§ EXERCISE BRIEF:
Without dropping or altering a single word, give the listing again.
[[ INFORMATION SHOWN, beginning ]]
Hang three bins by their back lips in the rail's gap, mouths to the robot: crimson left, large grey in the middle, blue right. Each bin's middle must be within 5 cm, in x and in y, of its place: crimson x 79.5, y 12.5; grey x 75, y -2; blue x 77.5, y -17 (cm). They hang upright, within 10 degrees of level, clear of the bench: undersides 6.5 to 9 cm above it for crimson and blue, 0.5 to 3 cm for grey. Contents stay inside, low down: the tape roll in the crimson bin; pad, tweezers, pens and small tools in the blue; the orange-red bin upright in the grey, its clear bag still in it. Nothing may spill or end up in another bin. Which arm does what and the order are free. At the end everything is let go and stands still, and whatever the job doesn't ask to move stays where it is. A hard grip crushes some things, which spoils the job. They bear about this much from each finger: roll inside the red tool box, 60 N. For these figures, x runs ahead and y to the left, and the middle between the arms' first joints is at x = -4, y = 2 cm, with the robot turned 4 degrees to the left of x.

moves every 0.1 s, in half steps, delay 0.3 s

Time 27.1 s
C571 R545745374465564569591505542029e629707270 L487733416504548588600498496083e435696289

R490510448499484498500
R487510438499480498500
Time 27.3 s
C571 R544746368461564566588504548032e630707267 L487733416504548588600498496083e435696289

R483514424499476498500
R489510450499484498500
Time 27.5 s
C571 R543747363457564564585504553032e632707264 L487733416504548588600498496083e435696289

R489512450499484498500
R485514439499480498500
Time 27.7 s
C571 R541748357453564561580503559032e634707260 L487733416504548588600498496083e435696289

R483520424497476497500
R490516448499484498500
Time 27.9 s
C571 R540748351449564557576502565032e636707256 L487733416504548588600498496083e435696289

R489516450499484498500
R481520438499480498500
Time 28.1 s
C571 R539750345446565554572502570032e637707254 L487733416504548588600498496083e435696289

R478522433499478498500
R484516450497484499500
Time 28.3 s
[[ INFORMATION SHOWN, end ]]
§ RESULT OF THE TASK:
Hang three bins by their back lips in the rail's gap, mouths to the robot: crimson left, large grey in the middle, blue right. Each bin's middle must be within 5 cm, in x and in y, of its place: crimson x 79.5, y 12.5; grey x 75, y -2; blue x 77.5, y -17 (cm). They hang upright, within 10 degrees of level, clear of the bench: undersides 6.5 to 9 cm above it for crimson and blue, 0.5 to 3 cm for grey. Contents stay inside, low down: the tape roll in the crimson bin; pad, tweezers, pens and small tools in the blue; the orange-red bin upright in the grey, its clear bag still in it. Nothing may spill or end up in another bin. Which arm does what and the order are free. At the end everything is let go and stands still, and whatever the job doesn't ask to move stays where it is. A hard grip crushes some things, which spoils the job. They bear about this much from each finger: roll inside the red tool box, 60 N. For these figures, x runs ahead and y to the left, and the middle between the arms' first joints is at x = -4, y = 2 cm, with the robot turned 4 degrees to the left of x.

moves every 0.1 s, in half steps, delay 0.3 s

Time 27.1 s
C571 R545745374465564569591505542029e629707270 L487733416504548588600498496083e435696289

R490510448499484498500
R487510438499480498500
Time 27.3 s
C571 R544746368461564566588504548032e630707267 L487733416504548588600498496083e435696289

R483514424499476498500
R489510450499484498500
Time 27.5 s
C571 R543747363457564564585504553032e632707264 L487733416504548588600498496083e435696289

R489512450499484498500
R485514439499480498500
Time 27.7 s
C571 R541748357453564561580503559032e634707260 L487733416504548588600498496083e435696289

R483520424497476497500
R490516448499484498500
Time 27.9 s
C571 R540748351449564557576502565032e636707256 L487733416504548588600498496083e435696289

R489516450499484498500
R481520438499480498500
Time 28.1 s
C571 R539750345446565554572502570032e637707254 L487733416504548588600498496083e435696289

R478522433499478498500
R484516450497484499500
Time 28.3 s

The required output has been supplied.